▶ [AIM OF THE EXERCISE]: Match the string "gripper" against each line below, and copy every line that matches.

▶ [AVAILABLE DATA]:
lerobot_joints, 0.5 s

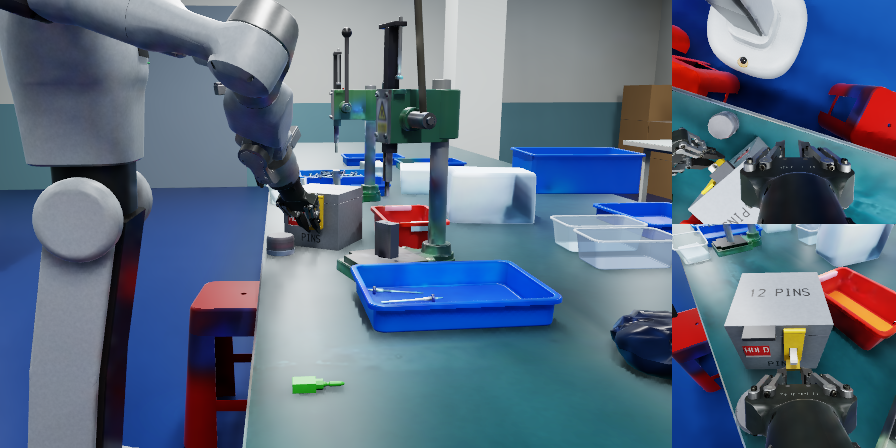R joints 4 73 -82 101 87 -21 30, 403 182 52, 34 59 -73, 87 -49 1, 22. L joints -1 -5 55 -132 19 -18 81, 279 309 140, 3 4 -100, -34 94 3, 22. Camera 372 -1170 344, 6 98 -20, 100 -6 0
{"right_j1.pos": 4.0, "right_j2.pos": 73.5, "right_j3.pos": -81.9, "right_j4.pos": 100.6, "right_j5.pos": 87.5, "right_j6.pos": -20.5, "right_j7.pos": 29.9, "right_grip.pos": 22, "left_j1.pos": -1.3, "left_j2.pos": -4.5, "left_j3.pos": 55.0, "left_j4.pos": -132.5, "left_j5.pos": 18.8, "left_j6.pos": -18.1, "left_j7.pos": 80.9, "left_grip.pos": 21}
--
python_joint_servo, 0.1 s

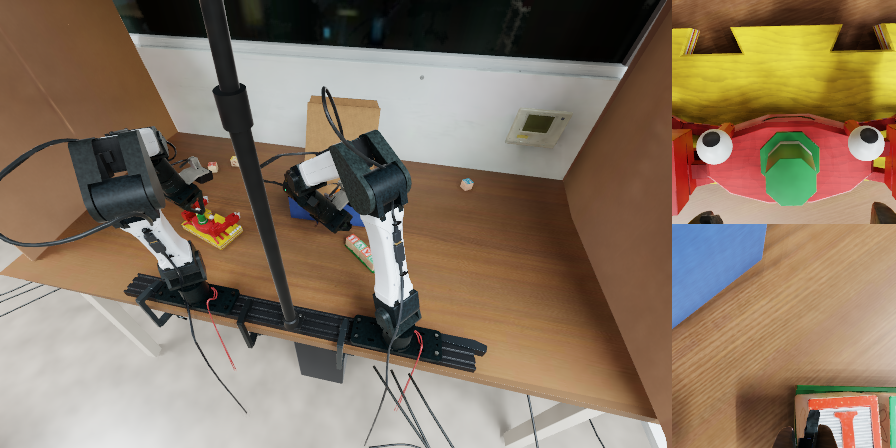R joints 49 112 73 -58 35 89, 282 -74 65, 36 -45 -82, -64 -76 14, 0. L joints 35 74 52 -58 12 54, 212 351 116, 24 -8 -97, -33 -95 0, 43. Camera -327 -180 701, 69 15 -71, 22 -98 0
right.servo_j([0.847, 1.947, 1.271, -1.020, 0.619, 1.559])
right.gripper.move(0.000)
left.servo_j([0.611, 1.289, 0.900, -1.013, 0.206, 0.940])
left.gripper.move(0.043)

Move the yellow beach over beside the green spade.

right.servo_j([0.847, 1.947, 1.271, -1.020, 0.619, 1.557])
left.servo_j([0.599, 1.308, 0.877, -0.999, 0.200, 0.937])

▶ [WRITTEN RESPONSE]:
right.gripper.move(0.000)
left.gripper.move(0.043)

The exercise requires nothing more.